学习参考来自
- Saliency Maps的原理与简单实现(使用Pytorch实现)
- https://github.com/wmn7/ML_Practice/tree/master/2019_07_08/Saliency%20Maps
Saliency Maps 原理
《Deep Inside Convolutional Networks: Visualising Image Classification Models and Saliency Maps》(arXiv-2013)
A saliency map tells us the degree to which each pixel in the image affects the classification score for that image.
To compute it, we compute the gradient of the unnormalized score corresponding to the correct class (which is a scalar)
with respect to the pixels of the image. If the image has shape (3, H, W) then this gradient will also have shape (3, H, W);
for each pixel in the image, this gradient tells us the amount by which the classification score will change if the pixel
changes by a small amount. To compute the saliency map, we take the absolute value of this gradient, then take the maximum value over the 3 input channels; the final saliency map thus has shape (H, W) and all entries are non-negative.
Saliency Maps相当于是计算图像的每一个pixel是如何影响一个分类器的, 或者说分类器对图像中每一个pixel哪些认为是重要的.
会计算图像每一个像素点的梯度。

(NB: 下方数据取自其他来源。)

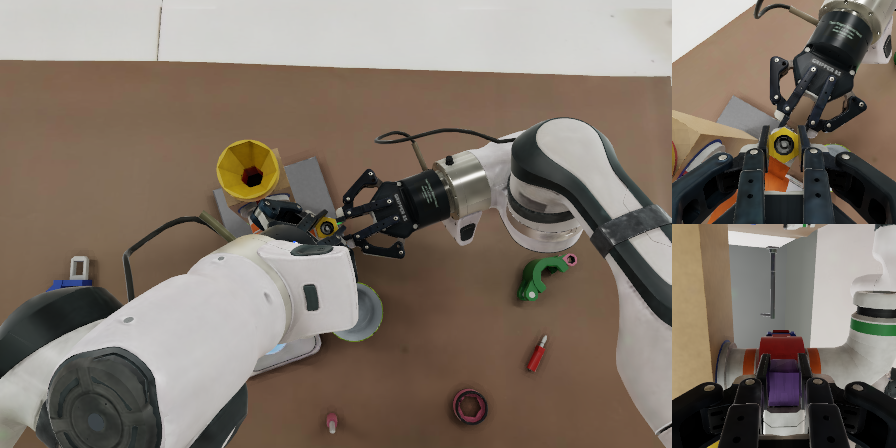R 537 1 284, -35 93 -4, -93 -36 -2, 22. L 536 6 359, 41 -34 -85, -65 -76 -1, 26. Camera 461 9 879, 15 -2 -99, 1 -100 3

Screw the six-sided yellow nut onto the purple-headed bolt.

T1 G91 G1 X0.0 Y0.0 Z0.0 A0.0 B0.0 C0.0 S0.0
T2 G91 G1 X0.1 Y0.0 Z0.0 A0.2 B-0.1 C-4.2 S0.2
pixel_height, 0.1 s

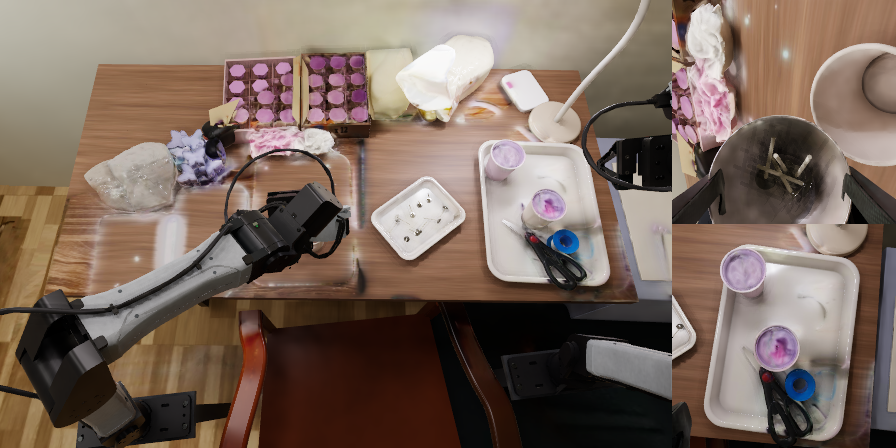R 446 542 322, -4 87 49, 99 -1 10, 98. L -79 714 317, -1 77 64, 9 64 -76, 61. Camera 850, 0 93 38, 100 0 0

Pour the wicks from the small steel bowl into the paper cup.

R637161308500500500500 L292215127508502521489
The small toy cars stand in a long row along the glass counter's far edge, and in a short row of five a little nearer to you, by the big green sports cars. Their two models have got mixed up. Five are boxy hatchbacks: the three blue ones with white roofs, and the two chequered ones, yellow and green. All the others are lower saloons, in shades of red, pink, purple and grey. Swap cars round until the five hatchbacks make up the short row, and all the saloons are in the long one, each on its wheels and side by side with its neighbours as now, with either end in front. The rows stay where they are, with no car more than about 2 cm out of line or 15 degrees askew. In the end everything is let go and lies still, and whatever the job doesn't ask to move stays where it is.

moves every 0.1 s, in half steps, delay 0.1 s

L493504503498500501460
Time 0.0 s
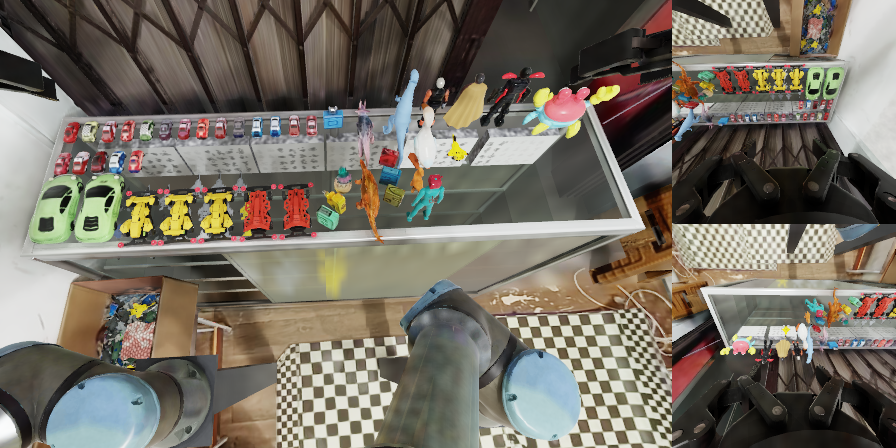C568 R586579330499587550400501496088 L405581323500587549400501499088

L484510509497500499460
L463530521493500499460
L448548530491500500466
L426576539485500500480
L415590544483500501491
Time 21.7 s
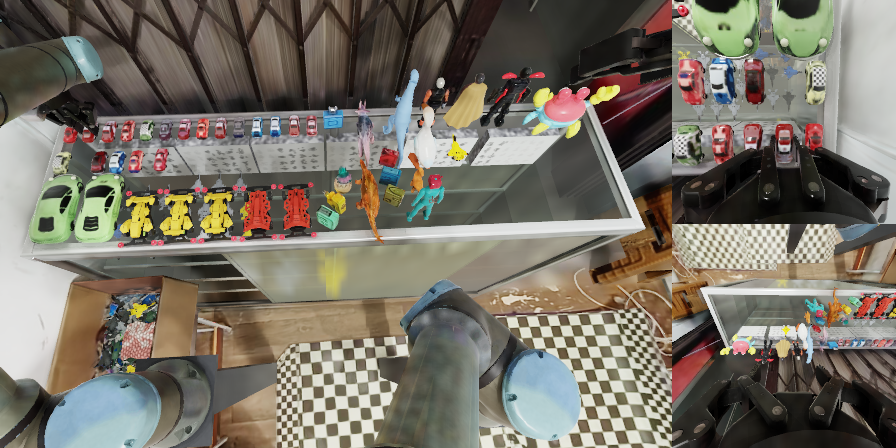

如果图像的形状是(3, H, W),这个梯度的形状也是(3, H, W);对于图像中的每个像素点,
这个梯度告诉我们当像素点发生轻微改变时,正确分类分数变化的幅度。
计算 saliency map 的时候,需要计算出梯度的绝对值,然后再取三个颜色通道的最大值;
因此最后的 saliency map的形状是(H, W)为一个通道的灰度图。
直接来代码,先载入些数据,用的是 cs231n 作业里面的 imagenet_val_25.npz,含有 imagenet 数据中验证集的 25 张图片
import torch
import torchvision
import torchvision.transforms as T
import matplotlib.pyplot as plt
import numpy as np
import os
from PIL import Image
SQUEEZENET_MEAN = np.array([0.485, 0.456, 0.406], dtype=np.float32)
SQUEEZENET_STD = np.array([0.229, 0.224, 0.225], dtype=np.float32)

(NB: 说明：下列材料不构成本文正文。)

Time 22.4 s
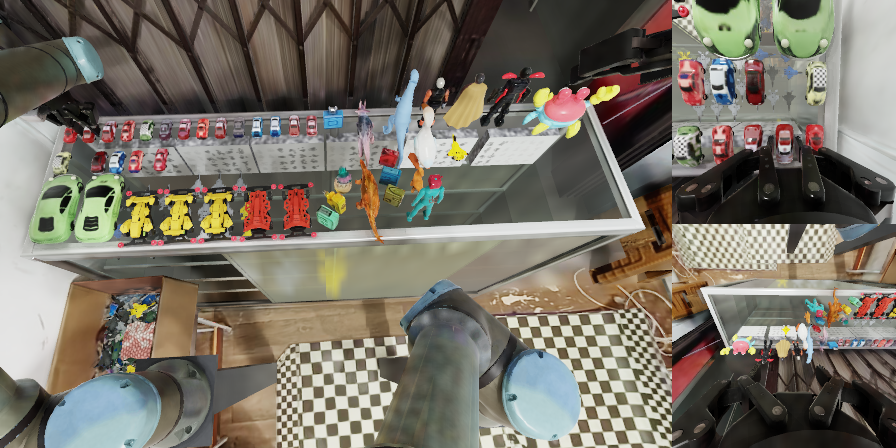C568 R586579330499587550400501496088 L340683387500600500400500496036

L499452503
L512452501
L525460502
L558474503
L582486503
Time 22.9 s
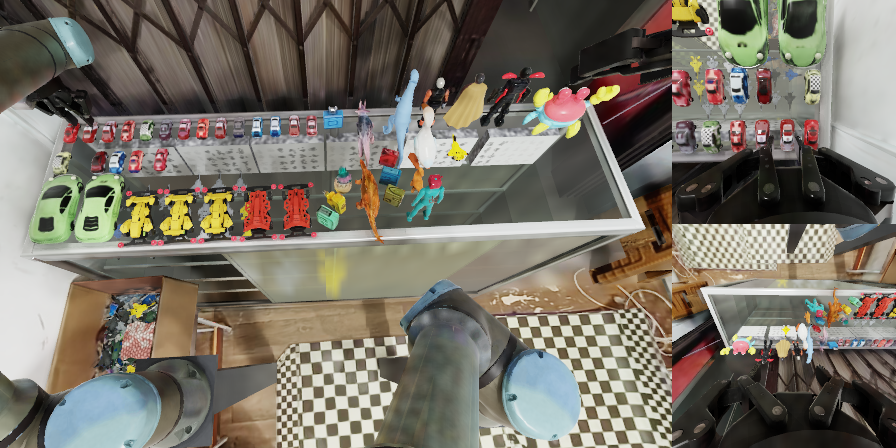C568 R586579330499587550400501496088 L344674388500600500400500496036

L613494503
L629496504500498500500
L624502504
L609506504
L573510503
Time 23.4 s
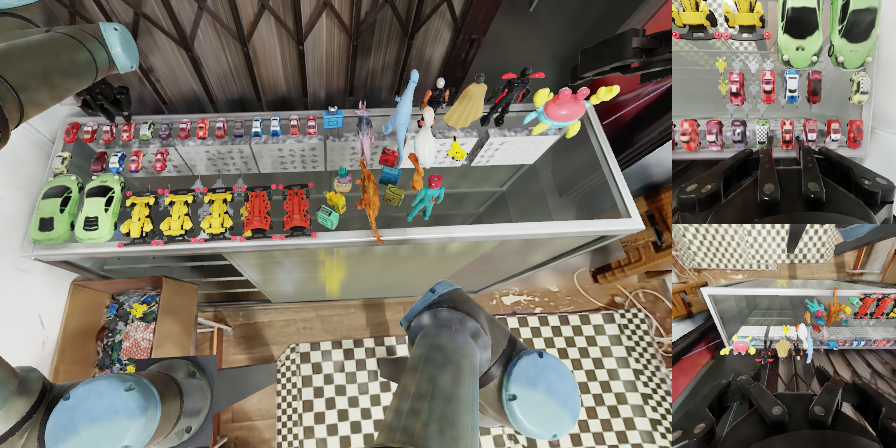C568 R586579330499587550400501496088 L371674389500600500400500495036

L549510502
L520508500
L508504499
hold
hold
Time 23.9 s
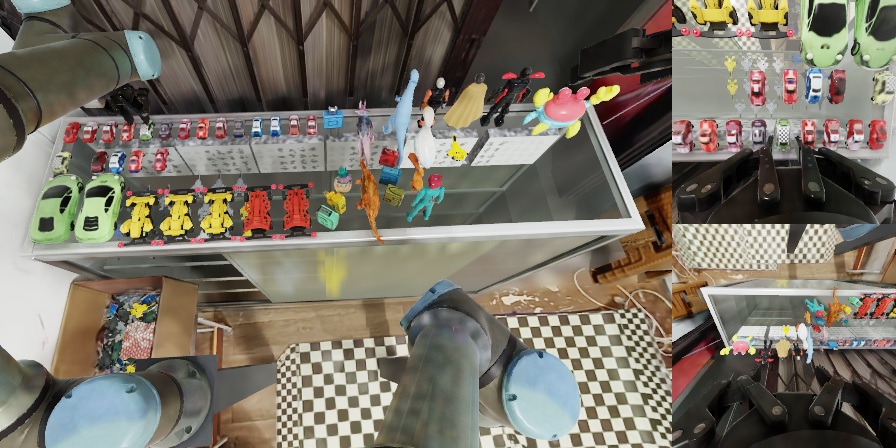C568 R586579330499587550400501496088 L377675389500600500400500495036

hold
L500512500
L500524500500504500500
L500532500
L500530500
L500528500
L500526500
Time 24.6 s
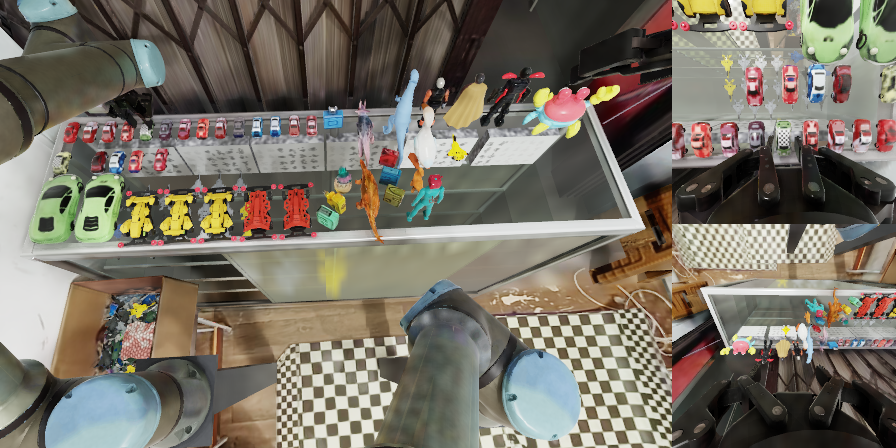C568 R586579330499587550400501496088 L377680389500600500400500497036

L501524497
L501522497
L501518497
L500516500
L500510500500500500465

def load_imagenet_val(num=None):
"""Load a handful of validation images from ImageNet.
Inputs:
- num: Number of images to load (max of 25)
Returns:
- X: numpy array with shape [num, 224, 224, 3]
- y: numpy array of integer image labels, shape [num]
- class_names: dict mapping integer label to class name
"""
imagenet_fn = 'imagenet_val_25.npz'
if not os.path.isfile(imagenet_fn):
print('file %s not found' % imagenet_fn)
print('Run the following:')
print('cd cs231n/datasets')
print('bash get_imagenet_val.sh')
assert False, 'Need to download imagenet_val_25.npz'
f = np.load(imagenet_fn, allow_pickle=True)
X = f['X'] # (25, 224, 224, 3)
y = f['y'] # (25, )
class_names = f['label_map'].item() # 999
if num is not None:
X = X[:num]
y = y[:num]
return X, y, class_names
图像的前处理,resize,变成向量,减均值除以方差
# 辅助函数
def preprocess(img, size=224):
transform = T.Compose([
T.Resize(size),
T.ToTensor(),
T.Normalize(mean=SQUEEZENET_MEAN.tolist(),
std=SQUEEZENET_STD.tolist()),
T.Lambda(lambda x: x[None]),
])
return transform(img)
数据集和实验的模型
链接:https://pan.baidu.com/s/1vb2Y0IiHdH_Fb9wibTta4Q?pwd=zuvw
提取码:zuvw
核心代码,计算 saliency maps
def compute_saliency_maps(X, y, model):
"""
X表示图片, y表示分类结果, model表示使用的分类模型
Input :
- X : Input images : Tensor of shape (N, 3, H, W)
- y : Label for X : LongTensor of shape (N,)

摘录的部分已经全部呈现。